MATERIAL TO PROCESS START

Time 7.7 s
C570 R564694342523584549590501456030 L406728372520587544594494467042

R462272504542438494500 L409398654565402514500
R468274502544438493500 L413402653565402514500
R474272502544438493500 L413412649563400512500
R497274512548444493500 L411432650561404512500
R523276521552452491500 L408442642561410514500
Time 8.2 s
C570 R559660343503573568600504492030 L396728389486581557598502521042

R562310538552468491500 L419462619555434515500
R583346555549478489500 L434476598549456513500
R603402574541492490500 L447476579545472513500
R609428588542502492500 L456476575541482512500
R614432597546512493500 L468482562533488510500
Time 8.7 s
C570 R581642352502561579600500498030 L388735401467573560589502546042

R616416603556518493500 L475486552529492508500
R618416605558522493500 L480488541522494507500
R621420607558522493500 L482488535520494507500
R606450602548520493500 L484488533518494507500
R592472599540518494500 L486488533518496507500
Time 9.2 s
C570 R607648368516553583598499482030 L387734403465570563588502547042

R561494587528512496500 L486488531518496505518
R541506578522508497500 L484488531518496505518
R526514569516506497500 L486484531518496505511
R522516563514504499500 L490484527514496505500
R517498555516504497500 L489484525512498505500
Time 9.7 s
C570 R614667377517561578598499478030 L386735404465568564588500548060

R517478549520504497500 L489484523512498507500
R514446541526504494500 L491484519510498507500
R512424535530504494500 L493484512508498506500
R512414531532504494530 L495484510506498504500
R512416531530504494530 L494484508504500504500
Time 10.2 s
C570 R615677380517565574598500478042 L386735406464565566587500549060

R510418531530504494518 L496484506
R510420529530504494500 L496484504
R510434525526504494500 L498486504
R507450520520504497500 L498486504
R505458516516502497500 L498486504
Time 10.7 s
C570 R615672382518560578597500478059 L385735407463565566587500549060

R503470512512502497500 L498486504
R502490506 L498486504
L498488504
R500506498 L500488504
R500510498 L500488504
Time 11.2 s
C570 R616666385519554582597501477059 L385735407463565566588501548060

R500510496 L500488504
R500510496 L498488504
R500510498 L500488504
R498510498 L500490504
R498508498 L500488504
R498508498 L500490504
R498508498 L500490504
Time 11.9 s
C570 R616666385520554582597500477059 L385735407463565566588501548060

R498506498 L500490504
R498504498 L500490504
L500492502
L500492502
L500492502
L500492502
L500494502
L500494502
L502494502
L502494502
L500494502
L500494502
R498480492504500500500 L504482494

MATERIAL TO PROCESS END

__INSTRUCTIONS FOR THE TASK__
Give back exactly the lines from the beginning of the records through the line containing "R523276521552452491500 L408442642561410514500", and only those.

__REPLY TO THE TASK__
Time 7.7 s
C570 R564694342523584549590501456030 L406728372520587544594494467042

R462272504542438494500 L409398654565402514500
R468274502544438493500 L413402653565402514500
R474272502544438493500 L413412649563400512500
R497274512548444493500 L411432650561404512500
R523276521552452491500 L408442642561410514500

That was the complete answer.